Newton gave him a rare and wry smile. “But ye’d abandon it for London, aye?”

“If I had the freedom, I’d be in London now,” Jack said.

“Ye might be in London in a fortnight, if the prince’s men find ye, aye?”

Touché.
“Tell me,” Jack said, “what is to keep anyone—supper guests and all—from pointing a finger in my direction? Does Beal honestly command such fealty?”

“Among the clan, aye. We’d no’ hand one of our own over to anyone, much less the English. And if one was tempted by the bounty, the laird would match it.”

“That seems rather extreme, does it no’?” Jack said.

“He has his reasons.”

Jack wanted to ask what those reasons were, but his thoughts were interrupted by the arrival of Lizzie and Charlotte.

Jack—and Newton, as well, for that matter—was not the least prepared for their appearance.
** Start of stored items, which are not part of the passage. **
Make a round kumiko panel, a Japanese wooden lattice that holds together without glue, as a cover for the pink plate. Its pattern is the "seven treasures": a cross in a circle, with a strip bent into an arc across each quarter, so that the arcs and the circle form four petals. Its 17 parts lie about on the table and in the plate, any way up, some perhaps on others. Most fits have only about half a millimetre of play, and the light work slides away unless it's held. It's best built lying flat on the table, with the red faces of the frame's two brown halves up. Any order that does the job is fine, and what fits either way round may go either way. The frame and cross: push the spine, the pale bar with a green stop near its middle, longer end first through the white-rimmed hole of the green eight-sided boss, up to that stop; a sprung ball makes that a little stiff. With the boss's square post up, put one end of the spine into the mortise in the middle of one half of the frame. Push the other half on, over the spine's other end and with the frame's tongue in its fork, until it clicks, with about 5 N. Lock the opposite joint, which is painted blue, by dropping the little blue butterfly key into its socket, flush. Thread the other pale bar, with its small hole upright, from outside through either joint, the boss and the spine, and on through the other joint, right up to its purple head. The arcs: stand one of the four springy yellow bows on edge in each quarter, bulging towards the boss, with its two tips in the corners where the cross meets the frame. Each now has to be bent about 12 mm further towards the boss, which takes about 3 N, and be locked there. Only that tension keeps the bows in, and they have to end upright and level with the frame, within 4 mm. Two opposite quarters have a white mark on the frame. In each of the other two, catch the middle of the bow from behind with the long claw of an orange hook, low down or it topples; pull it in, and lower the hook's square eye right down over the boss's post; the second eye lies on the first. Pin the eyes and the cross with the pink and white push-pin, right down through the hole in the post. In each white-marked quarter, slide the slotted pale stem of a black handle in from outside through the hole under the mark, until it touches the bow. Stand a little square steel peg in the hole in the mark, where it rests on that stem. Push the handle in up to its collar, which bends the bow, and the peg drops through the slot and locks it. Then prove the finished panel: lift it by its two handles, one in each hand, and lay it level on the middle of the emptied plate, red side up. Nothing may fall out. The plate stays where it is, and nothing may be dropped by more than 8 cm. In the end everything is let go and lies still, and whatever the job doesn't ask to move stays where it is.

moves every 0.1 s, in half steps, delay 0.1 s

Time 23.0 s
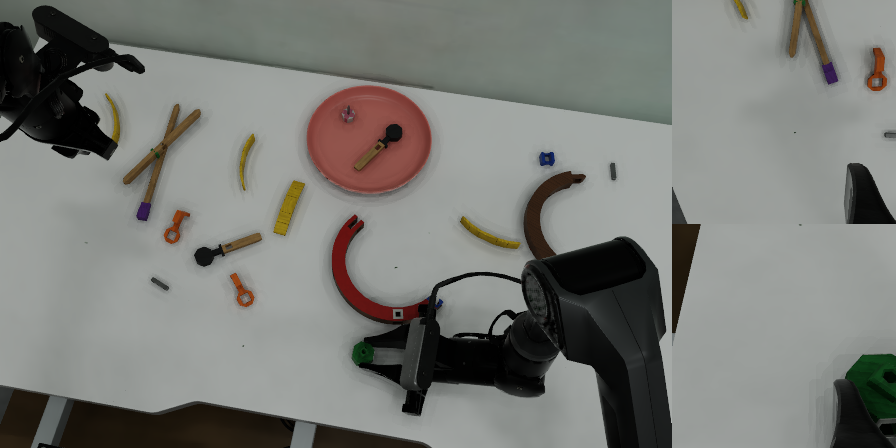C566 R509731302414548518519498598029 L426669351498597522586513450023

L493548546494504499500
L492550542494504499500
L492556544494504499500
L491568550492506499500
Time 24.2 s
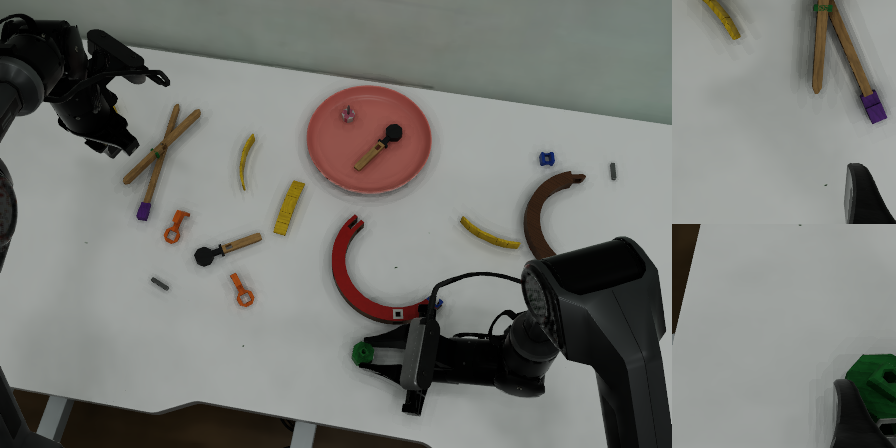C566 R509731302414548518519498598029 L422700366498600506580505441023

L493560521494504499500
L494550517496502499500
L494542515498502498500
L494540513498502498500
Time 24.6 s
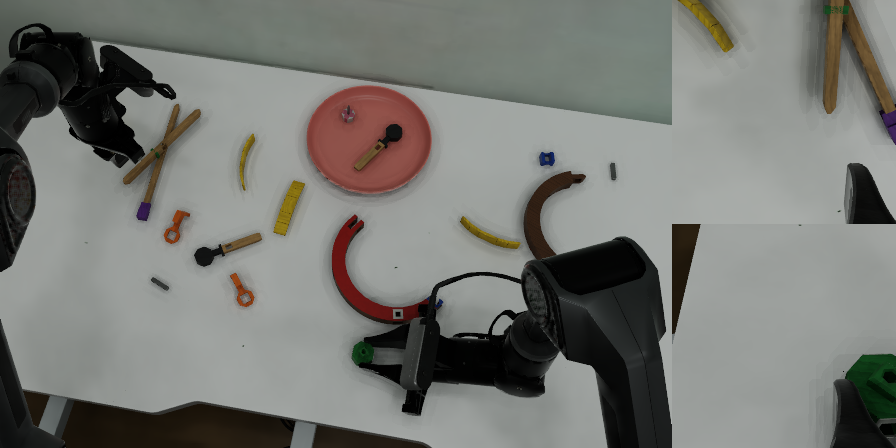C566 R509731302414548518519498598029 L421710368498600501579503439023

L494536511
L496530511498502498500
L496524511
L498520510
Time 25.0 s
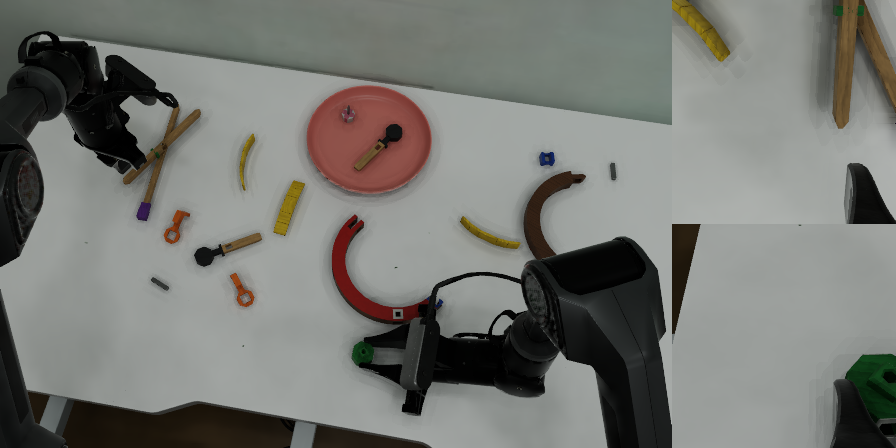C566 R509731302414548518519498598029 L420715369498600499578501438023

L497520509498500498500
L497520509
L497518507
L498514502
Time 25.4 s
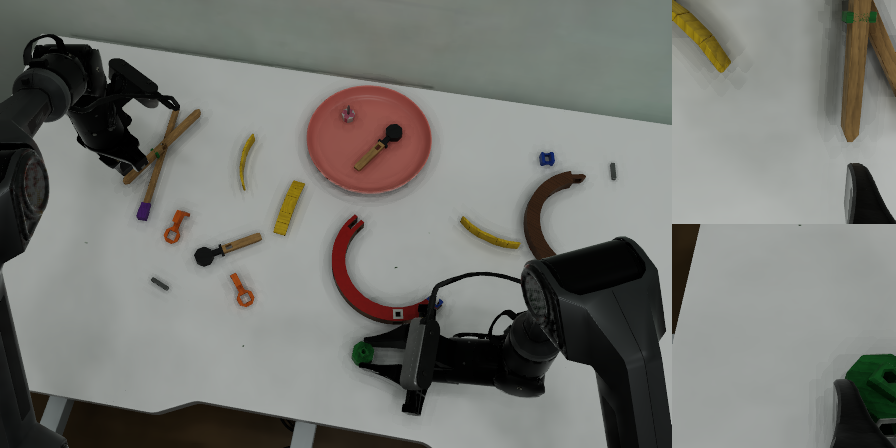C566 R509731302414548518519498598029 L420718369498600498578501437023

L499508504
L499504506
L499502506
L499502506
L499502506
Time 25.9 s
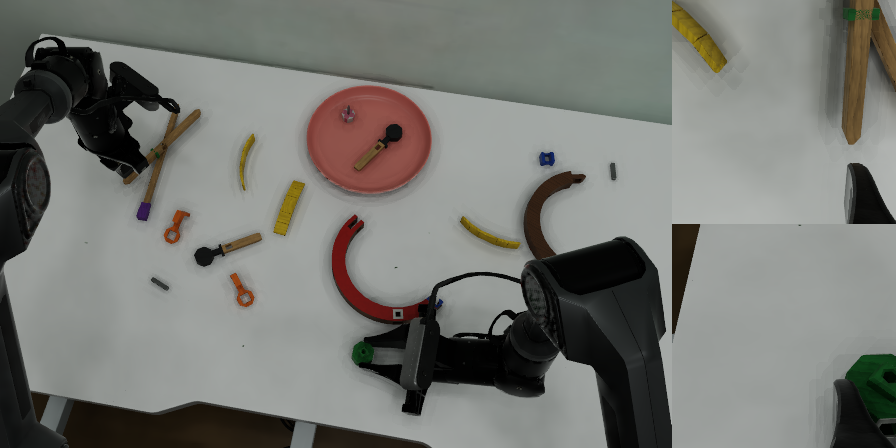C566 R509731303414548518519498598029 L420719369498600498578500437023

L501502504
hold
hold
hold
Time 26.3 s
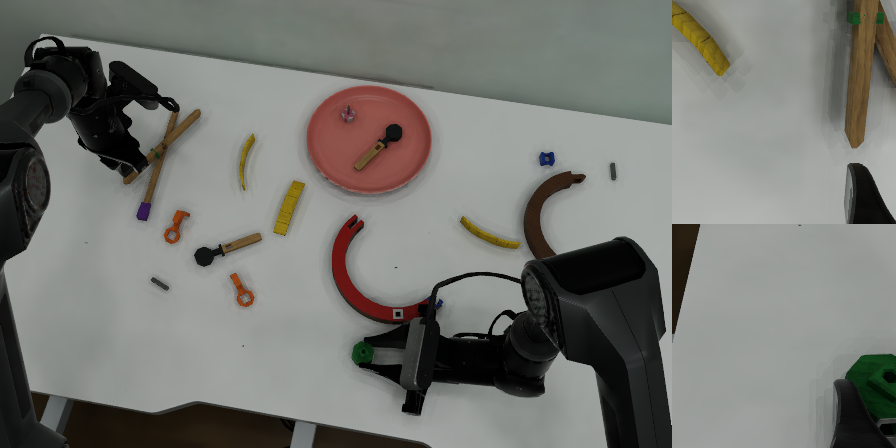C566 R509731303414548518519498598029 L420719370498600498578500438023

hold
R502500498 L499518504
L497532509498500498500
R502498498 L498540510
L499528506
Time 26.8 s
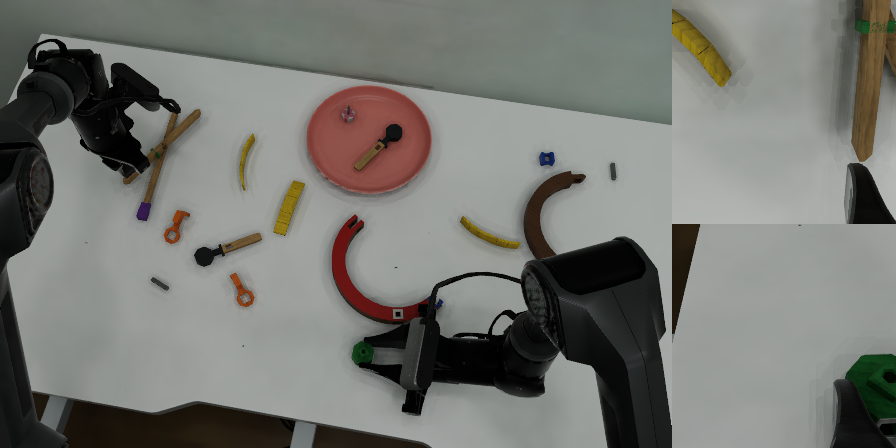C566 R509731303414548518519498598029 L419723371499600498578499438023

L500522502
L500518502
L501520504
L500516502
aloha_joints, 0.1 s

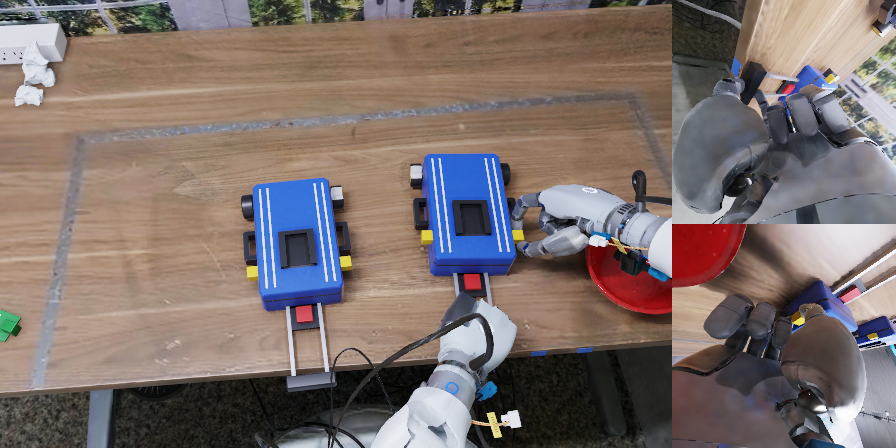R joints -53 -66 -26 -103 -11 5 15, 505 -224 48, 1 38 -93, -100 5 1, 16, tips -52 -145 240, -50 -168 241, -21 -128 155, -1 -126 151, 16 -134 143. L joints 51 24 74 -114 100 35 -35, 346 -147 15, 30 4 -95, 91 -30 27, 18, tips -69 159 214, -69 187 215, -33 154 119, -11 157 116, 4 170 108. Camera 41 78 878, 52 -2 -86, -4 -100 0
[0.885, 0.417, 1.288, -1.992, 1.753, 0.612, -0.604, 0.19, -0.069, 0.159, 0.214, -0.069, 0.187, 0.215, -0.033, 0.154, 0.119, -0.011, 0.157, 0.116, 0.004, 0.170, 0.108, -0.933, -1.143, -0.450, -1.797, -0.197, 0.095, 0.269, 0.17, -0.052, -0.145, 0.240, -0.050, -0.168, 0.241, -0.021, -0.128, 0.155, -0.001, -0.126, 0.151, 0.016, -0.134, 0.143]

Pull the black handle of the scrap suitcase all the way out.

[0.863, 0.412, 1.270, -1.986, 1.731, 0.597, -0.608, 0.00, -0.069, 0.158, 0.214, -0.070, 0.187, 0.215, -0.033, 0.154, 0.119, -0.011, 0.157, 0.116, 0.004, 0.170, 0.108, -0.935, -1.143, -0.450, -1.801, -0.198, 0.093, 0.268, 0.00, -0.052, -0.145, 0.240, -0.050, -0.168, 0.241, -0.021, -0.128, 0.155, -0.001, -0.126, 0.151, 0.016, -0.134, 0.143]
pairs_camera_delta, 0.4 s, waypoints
Jack had grown accustomed to Lizzie’s drab gray gowns and the miles of wool she wore. The gown she wore this evening was the farthest thing from drab or gray. It was the color of a Scottish sky in summer, the underskirt the ruby shade of dusk. The fit of the gown was so remarkable that Jack had to force himself to look away lest he be accused of ogling.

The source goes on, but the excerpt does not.